Texto de Mariana Rodríguez Fuentes
Fotografías: Atilio Orellana / Agencia ZUR

El 11 de Octubre de 2009, en San Miguel de Tucumán, Argentina, se llevó a cabo la marcha del XXIV Encuentro Nacional de Mujeres. Alrededor de 20 mil mujeres recorrieron las calles céntricas de la pequeña ciudad haciendo oír su reclamo por la despenalización del aborto y la aparición con vida de las desaparecidas por las redes de trata de personas, entre otras denuncias. Las iglesias que se encontraban en el recorrido de la marcha estaban valladas, rodeadas de fieles rezando a viva voz y protegidos, además, por la policía. La histórica oposición eclesiástica a la decisión de las mujeres sobre su cuerpo es una disputa que se hace explícita en éstos encuentros.

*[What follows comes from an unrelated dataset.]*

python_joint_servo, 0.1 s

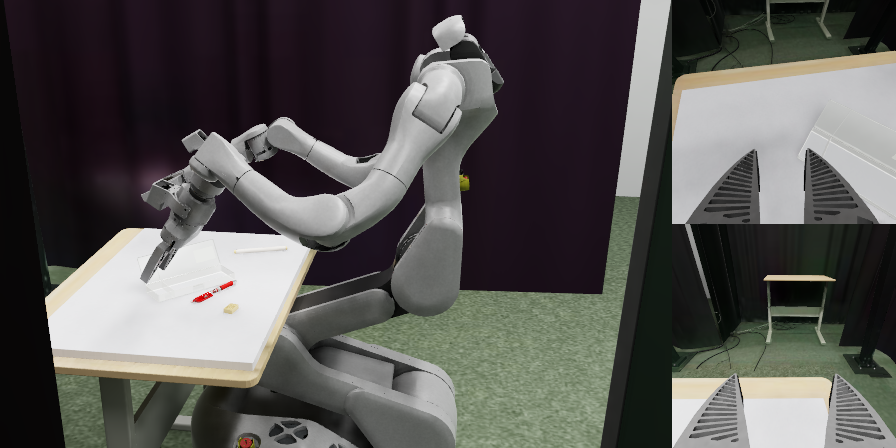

Desde 1986, en Argentina se realiza año tras año el Encuentro Nacional de Mujeres (ENM), una actividad que logra reunir durante tres días consecutivos a miles de mujeres de distintos puntos del país y Latinoamérica, para compartir, debatir y reflexionar sobre las problemáticas que las afectan; la premisa es que sea un espacio autoconvocado, autónomo y democrático. Además, tiene como antecedente directo a los grupos feministas de autoconciencia de los años 70, en los que mujeres se reunían para compartir sus experiencias de vida y así ganar confianza y autoestima en ellas mismas.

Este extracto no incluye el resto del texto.